The writers are two women and a man: Kat Hamilton (Mo O’Rourke), a sarcastic and guarded woman with a secret; Colt Landry (Bryan Norrington), a former Marine who plays the token “bro on campus” endemic to reality TV (a la The Situation), and Maya Anderson (Simone Lewis). The cast is filled out with Nina Marti, playing Mehri Rafaat, an Afghan woman that acts as liaison between the studio and the Americans, and Omar Rocha, who does double duty as both Mr. Abdul, the media mogul, and a bodyguard.
The set design is standard-issue reality TV group houses: a large couch for hanging out, a communal table. Sound Designer Austin Byrd, Graphic Designer Chenel Josaphat, and Lighting Designer Paul Callahan made effective use of pop tropes, particularly in a well-executed montage scene.
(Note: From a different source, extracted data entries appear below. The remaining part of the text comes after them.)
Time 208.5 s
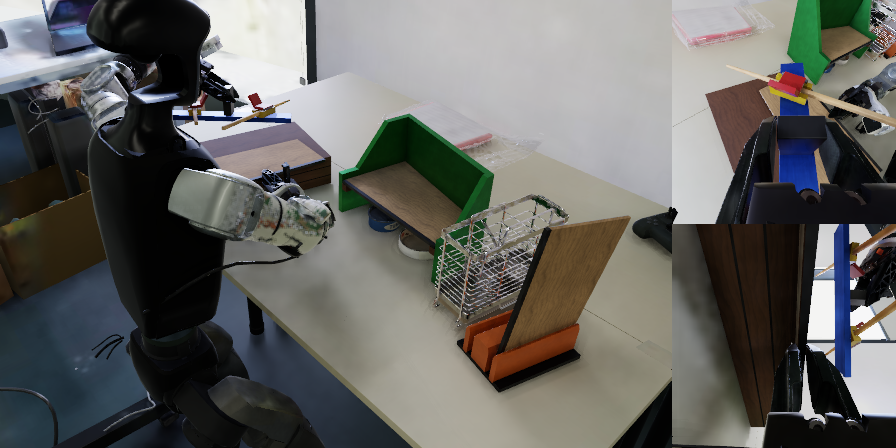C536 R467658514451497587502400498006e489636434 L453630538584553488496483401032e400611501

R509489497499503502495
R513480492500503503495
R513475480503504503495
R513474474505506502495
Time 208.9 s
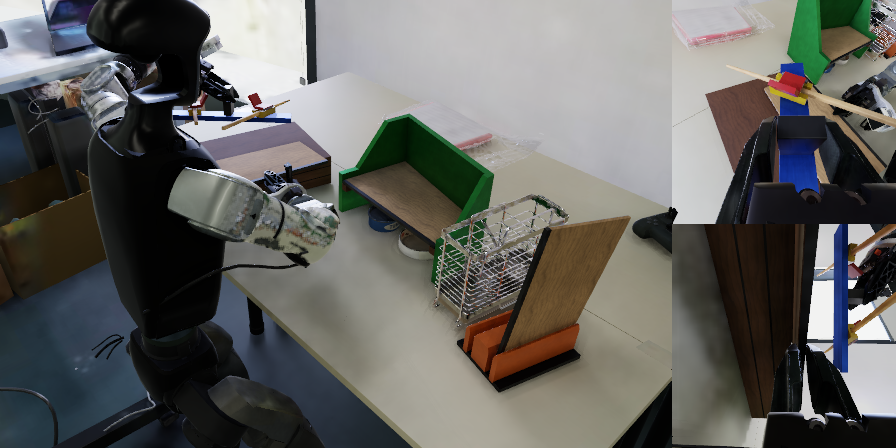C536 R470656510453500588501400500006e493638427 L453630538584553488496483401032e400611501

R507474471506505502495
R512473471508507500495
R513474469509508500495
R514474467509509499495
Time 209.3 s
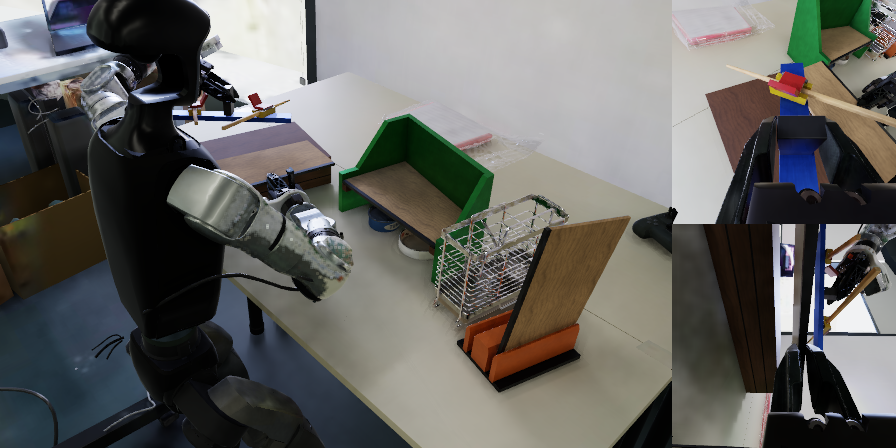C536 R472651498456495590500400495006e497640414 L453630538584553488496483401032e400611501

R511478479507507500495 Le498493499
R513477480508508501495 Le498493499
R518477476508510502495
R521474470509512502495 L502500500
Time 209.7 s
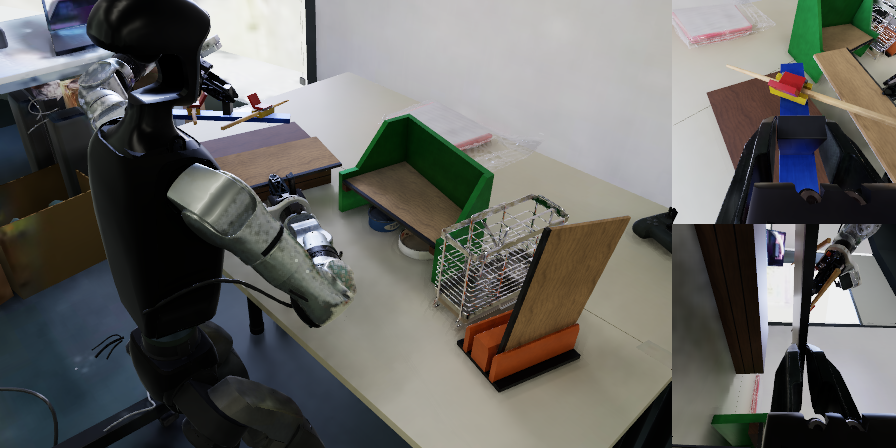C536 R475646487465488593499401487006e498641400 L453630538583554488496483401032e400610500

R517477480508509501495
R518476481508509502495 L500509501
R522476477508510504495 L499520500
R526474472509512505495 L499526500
Sarah Scafidi directs this sometimes painfully dull script, perhaps purposefully dull. Many of the jokes fall flat — but perhaps that is also intended, are we watching these characters as they are or are they themselves reading a script on a reality TV show? It’s hard to say, and perhaps therein lies the more interesting read of the work.
The play simultaneously glorifies and pokes fun of American culture; this riff on the Real World shows us our own ugly pop culture at its most insensitive. These three aren’t people we want to know in America, let alone send to another country to represent our country. They are self-obsessed and preening, and I can’t say I’m better for having spent 95 minutes with them.
Running Time: 95 minutes, with no intermission.